Chromecast has no problems in this department; once you’ve got a video underway, everything is silky smooth barring sudden disruptions to the WiFi network.
Google Chromecast – User Experience
The Chromecast hardware itself is able to do what it does so cheaply because it’s so barebones.
It just streams video.
This isn’t in the sense that other devices “just stream video”; the Chromecast dongle exclusively handles the task of pulling the video out of the cloud and putting it on the screen.
Most of what goes on on the user interface side happens on the device you’re using to control it.
When you’re using a supported app like Netflix or Youtube, you select the video you want to watch just like normal on your device, and then you hit the button to stream it to the Chromecast dongle; it’s seamless and simple.
Right now, though, this does create a problem with support for Chromecast. Frankly, there isn’t enough of it. Chromecast doesn’t stream video from the phone; the phone acts as a remote and as a separate computing unit for handling the user interface, but Chromecast has to have some level of software support for a streaming service before it can make use of it.
Right now, your options are fairly limited in that respect; you can use Netflix, YouTube, Google Play Movies & TV, and Google Play Music.
These all work quite well, but it’s not the largest slate out there, to say the least.
You also have the ability to sling the contents of a Chrome browser tab to the TV, but that won’t let you get around
These limits, for the most part; the work of rendering the page is, for the most part, done on the device connected to Chromecast, but there’s still enough dongle-side processing that plugins won’t display audio or video in most cases.
Still, Chromecast is young, and while support is a problem
What’s there works great.
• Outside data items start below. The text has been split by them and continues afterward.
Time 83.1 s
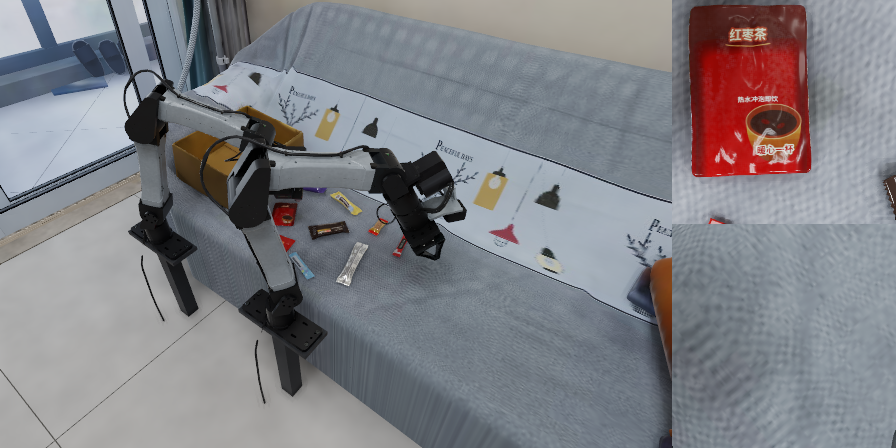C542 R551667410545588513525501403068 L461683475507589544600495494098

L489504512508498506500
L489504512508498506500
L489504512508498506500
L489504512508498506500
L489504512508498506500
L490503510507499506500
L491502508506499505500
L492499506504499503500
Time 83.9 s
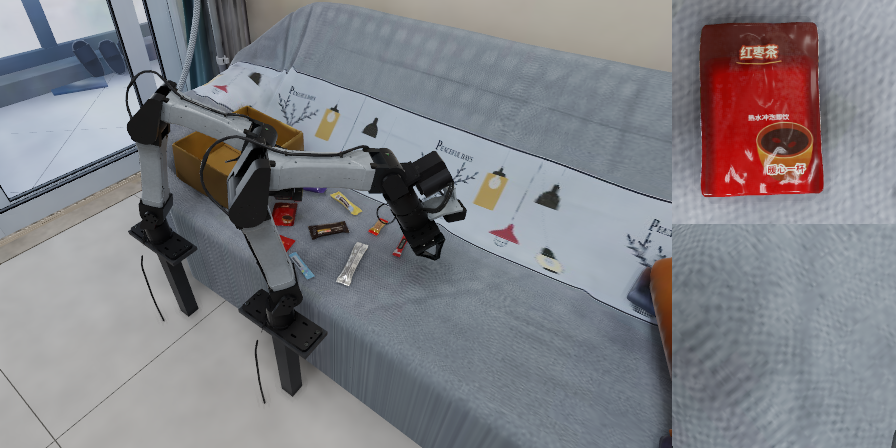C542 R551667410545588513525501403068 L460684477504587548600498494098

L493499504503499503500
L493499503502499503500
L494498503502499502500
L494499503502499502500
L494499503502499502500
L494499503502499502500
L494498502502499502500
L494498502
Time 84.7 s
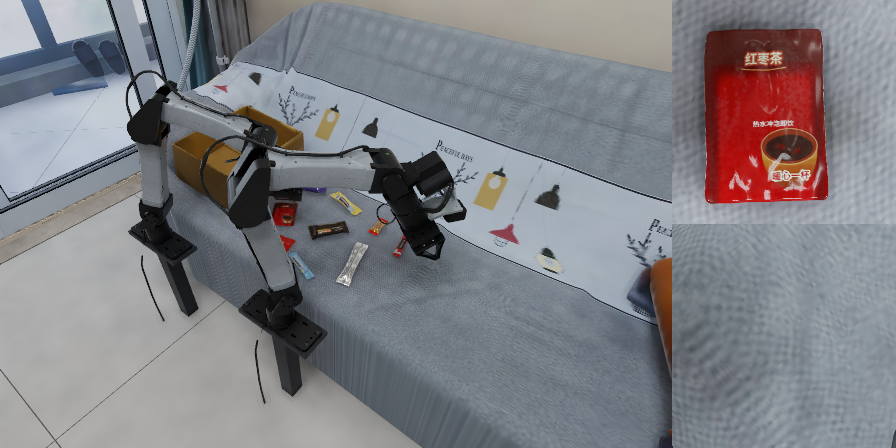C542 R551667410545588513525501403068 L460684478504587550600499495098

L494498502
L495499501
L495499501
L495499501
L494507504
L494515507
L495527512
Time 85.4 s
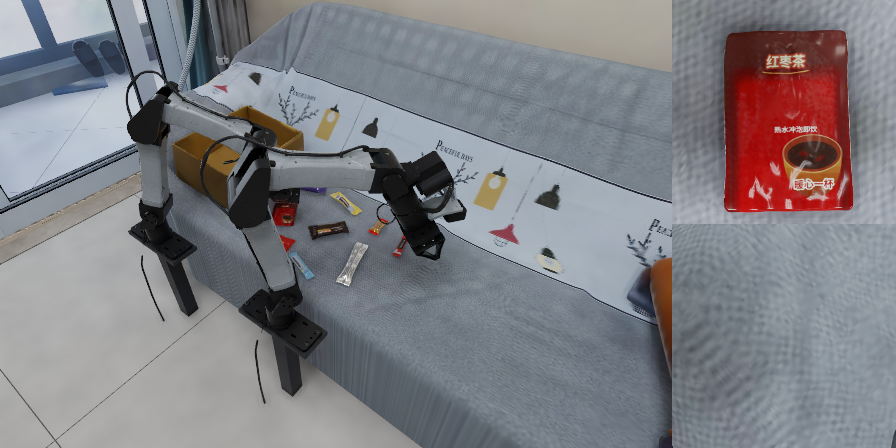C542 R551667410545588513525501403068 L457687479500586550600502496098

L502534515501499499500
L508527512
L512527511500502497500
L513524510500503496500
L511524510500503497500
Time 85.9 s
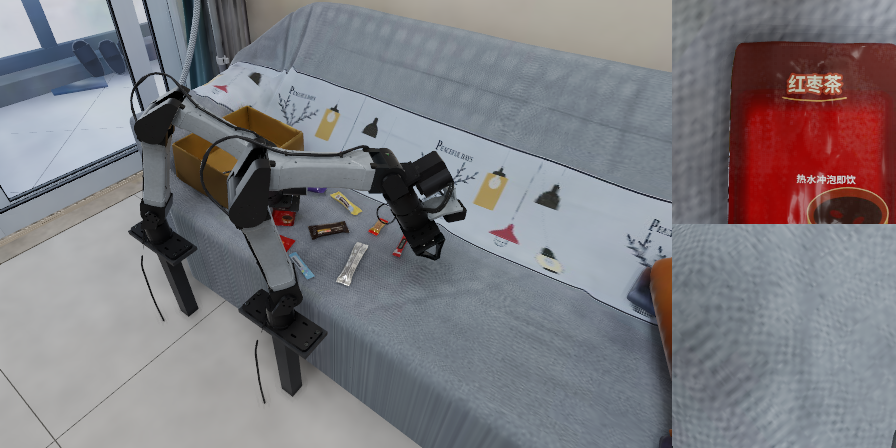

HBO Go, Hulu Plus, Vimeo, and a sizable number of other companies already have Google Chromecast support in the works, and those should start to hit as soon as the Chromecast SDK sees its production release.
These problems are growing pains, and they’ll resolve themselves.
Google Chromecast is a great little piece of equipment.
There are some issues with software support at the current time, but it also released only a short time ago; there’s every reason to believe that these will clear up by year’s end.
At $35, it’s a very interesting solution for a portable way to stream video to any television you encounter.